Scherer v. Golub Corp.

Peters, P.J.

*1287Plaintiff and her husband, derivatively, commenced this negligence action to recover for the injuries she sustained as a result of the fall. Following the completion of discovery, defendants moved for summary judgment dismissing the complaint and plaintiffs cross-moved for, among other things, an adverse inference charge with respect to certain videotape evidence that defendants allegedly failed to produce. Finding the absence of any issues of material fact with regard to liability, Supreme Court granted defendants’ motion and denied plaintiffs’ cross motion. Plaintiffs appeal.

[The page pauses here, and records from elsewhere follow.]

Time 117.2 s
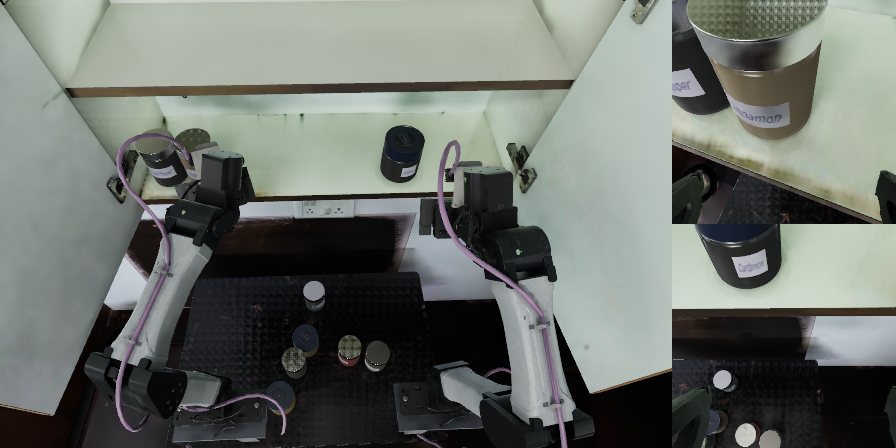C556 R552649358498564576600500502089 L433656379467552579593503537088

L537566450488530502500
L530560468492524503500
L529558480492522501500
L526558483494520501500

A defendant who moves for summary judgment in a slip-and-fall case has the threshold burden of establishing that it neither created the hazardous condition nor had actual or constructive notice of its existence for a sufficient length of time to discover and remedy it (see Johnson v Culinary Inst. of Am., 95 AD3d 1077, 1078 [2012]; Harrington v Fernet, 92 AD3d 1070, 1071 [2012]; Anderson v Weinberg, 70 AD3d 1438, 1439 [2010]; Sosa v Golub Corp., 273 AD2d 762, 763 [2000]). Once a defendant has actual or constructive notice of a dangerous condition, the defendant has a reasonable time to correct or warn of its existence (see Mercer v City of New York, 88 NY2d 955, 956 [1996]; Aquino v Kuczinski, Vila & Assoc., P.C., 39 AD3d 216, 219 [2007]; Lewis v Metropolitan Transp. Auth., 99 AD2d 246, 250 [1984], affd 64 NY2d 670 [1984]). Here, defendants demonstrated that they did not create the dangerous condition and, although their employees had actual notice of the spill, they did not have reasonable time to remedy it. Rather, the proof submitted by defendants established that their employees promptly responded to the spill and that the clean-up process was underway at the time of plaintiffs fall (see Randall v Montefiore Med. Ctr., 7 AD3d 464, 464-465 [2004], lv denied 3 NY3d 608 [2004]; Williams v Hannaford Bros. Co., 274 AD2d 649, 650 [2000]). Furthermore, defendants established that they satisfied their duty to warn by placing two warning signs (one of which was attached to the utility cart) in the area of the spill (see Rivero v Spillane Enters., Corp., 95 AD3d 984, 985 [2012]; Hammond v International Paper Co., 161 AD2d 914, 915 [1990]).

In opposition to the motion, plaintiffs failed to raise a question of fact. The affidavit of their professional engineer — which focuses almost entirely on the physical layout of the aisle and the congestion existing in the area of plaintiffs fall — fails to raise a triable issue as to the timeliness of defendants’ response to the spill, the adequacy of the warnings or whether defend*1288ants created the dangerous condition. Furthermore, the affidavit of the patron who was shopping at the time of plaintiffs fall is consistent with the statements of defendants’ employees and confirms that the cleaning process was underway at the time of plaintiffs fall. While this witness and plaintiff similarly stated that, immediately after plaintiffs fall, they overheard the store manager reprimand the janitor about why he had not yet cleaned up the spill, plaintiffs failed to establish the applicability of any exception to the hearsay rule (see Alvarez v First Natl. Supermarkets, Inc., 11 AD3d 572, 574 [2004]; Laguesse v Storytown U.S.A., 296 AD2d 798, 799-800 [2002]; see generally Tyrrell v Wal-Mart Stores, 97 NY2d 650, 652 [2001]). Nor is such hearsay statement of sufficient probative force to defeat the motion for summary judgment (see Davis v Golub Corp., 286 AD2d 821, 821-822 [2001]; Dominy v Golub Corp., 286 AD2d 810, 811 [2001]; Walker v Golub Corp., 276 AD2d 955, 957 [2000]). Accordingly, Supreme Court properly granted defendants’ motion for summary judgment dismissing plaintiffs’ complaint.

Rose, Spain, McCarthy and Garry, JJ., concur. Ordered that the order is affirmed, with costs.